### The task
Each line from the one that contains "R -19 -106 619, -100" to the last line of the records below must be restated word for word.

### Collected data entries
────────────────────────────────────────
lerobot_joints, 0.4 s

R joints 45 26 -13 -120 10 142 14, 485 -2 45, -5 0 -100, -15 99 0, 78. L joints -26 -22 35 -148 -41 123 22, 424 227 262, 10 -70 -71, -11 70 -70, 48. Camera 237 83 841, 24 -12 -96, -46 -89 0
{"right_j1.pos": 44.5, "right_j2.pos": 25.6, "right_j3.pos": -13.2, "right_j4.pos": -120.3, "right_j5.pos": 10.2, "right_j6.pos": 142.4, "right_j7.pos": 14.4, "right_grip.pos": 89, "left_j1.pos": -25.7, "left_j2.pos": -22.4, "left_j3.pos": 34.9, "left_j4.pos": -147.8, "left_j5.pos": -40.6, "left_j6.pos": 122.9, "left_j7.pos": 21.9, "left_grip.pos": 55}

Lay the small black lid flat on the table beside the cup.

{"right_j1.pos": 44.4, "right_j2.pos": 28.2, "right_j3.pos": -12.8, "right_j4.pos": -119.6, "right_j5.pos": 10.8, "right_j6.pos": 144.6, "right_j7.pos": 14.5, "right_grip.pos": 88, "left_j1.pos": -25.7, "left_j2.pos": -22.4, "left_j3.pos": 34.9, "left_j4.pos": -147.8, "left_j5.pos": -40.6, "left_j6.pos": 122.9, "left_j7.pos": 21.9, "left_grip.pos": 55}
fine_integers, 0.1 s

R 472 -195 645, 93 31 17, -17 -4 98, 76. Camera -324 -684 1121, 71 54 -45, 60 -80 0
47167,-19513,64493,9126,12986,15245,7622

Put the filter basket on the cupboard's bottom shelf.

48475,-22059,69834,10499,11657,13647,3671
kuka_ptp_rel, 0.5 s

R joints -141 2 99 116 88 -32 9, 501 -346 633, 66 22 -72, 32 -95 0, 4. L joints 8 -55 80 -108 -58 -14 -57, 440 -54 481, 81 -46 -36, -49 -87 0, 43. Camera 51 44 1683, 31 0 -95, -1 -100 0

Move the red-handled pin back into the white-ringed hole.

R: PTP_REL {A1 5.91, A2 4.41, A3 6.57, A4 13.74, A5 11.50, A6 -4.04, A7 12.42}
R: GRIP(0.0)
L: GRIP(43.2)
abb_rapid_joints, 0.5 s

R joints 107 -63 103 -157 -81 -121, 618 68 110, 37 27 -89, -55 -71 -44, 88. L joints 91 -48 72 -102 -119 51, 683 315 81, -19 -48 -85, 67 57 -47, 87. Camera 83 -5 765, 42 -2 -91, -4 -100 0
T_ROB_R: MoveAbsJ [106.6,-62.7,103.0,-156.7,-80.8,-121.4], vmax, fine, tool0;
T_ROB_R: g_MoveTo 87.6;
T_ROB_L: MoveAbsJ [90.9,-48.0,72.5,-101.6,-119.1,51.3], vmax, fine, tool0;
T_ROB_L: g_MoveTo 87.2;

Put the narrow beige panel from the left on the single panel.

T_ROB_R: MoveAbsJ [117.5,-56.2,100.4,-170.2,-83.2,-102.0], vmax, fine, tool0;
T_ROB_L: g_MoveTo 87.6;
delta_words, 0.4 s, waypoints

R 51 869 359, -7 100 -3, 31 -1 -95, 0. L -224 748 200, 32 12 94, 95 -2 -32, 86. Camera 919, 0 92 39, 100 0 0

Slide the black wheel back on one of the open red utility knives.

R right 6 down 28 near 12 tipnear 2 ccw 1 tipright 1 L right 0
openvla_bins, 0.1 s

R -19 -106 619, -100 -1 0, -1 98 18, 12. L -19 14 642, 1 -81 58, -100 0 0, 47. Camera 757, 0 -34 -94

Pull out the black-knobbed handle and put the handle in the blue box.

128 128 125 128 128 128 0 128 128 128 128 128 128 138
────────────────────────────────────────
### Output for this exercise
R -19 -106 619, -100 -1 0, -1 98 18, 12. L -19 14 642, 1 -81 58, -100 0 0, 47. Camera 757, 0 -34 -94

Pull out the black-knobbed handle and put the handle in the blue box.

128 128 125 128 128 128 0 128 128 128 128 128 128 138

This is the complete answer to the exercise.